Because the individual Defendant ignored its directive to attend the November 22 damages hearing, the District Court issued an order on that date, directing the Defendant to show cause by December 6, 2013 why he failed to comply with the Court's order and warning the Defendant that any further failure to comply would result in the granting of adefault judgment against him.13 The Defendant also ignored this show cause order. The District Court subsequently found that the Defendant had failed to participate in the case since the withdrawal of his counsel in April 2013, including his failure to respond to the Plaintiff's Motion for Partial Summary Judgment against him and his repeated failures to abide by the Court's orders to appear.14 The District Court further found that there was no evidence that the Defendant's noncompliance was due to a good faith mistake or excusable neglect15 and that it was more properly characterized as "outright defiance."16 Nevertheless, the District Court examined whether, despite such defiance, the Defendant should be held personally liable for the willful copyright infringement. The District Court found, on the basis of the evidence submitted, including the Defendant's own concessions, that the individual Defendant was the "sole member, manager, president, and director of Over Drive" and that the Defendant "knew of and controlled" his company's "creation, copying, distribution, and use of the Infringing Work."17 It further found that the individual Defendant "had the authority and influence within the corporation to expose himself to liability for Over Drive's act of infringement."18 Thus, the DistrictCourt, in a final judgment entered against the Defendant on December 9, 2013, held the individual Defendant jointly and severally liable for the $82,500 in statutory damages and the $70,980.60 in attorneys' fees and costs, plus accrued interest, as a joint tortfeasor responsible for the willful copyright infringement (the "Federal Court Judgment").19 No appeal of the Federal Court Judgment was prosecuted.

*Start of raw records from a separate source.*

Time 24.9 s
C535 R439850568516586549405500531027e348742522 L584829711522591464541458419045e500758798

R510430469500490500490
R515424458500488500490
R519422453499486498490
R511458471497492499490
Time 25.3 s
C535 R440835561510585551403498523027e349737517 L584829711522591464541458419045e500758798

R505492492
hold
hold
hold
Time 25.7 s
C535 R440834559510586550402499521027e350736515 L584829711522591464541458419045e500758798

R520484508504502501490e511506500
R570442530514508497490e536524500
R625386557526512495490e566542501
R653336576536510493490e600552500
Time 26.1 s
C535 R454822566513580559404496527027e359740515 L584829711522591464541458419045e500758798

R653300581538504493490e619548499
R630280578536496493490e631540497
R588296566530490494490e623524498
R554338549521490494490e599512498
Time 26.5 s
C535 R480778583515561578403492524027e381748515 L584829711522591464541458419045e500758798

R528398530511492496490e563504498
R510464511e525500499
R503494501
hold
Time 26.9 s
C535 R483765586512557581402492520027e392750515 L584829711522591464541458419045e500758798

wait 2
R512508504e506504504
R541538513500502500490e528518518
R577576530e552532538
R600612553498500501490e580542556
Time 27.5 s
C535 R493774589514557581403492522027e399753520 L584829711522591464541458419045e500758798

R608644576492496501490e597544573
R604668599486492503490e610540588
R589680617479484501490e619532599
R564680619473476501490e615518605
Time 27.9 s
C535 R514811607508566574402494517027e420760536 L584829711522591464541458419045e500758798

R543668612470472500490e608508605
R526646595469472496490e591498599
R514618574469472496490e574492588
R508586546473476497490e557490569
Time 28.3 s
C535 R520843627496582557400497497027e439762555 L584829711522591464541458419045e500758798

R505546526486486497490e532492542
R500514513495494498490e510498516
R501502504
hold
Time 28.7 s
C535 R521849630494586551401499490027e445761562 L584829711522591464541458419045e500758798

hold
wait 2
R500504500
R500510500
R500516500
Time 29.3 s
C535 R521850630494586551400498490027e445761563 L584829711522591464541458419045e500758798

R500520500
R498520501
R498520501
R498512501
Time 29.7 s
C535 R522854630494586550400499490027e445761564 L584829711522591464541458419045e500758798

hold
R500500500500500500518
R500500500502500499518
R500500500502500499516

Seven months later, on July 10, 2014, Defendant filed a voluntary petition for relief under Chapter 7 of the Bankruptcy Code in this Court. The underlying bankruptcy case was assigned to the Honorable Brenda T. Rhoades. Three months later, on October 7, 2014, Plaintiff filed its adversary complaint to determine the nondischargeability of the debt memorialized by the Federal Court Judgment (hereafter "Plaintiff's Complaint"). On or about May 7, 2015, Plaintiff filed the motion for summary judgment under present consideration (hereafter "Plaintiff's Motion"), seeking a determination that the Federal Court Judgment should be declared nondischargeable under § 523(a)(6) as a "willful and malicious injury."20 Relying on principles of issue preclusion, Plaintiff alleges therein that the factual issues underlying its cause of action for nondischargeability were actually litigated in the federal district court in Dallas and that, in light of the entry of the Federal Court Judgment, this Court is precluded from deciding those issues again. The Defendant has filed a response in opposition to the Plaintiff's Motion and the Plaintiff has presented a reply to that response.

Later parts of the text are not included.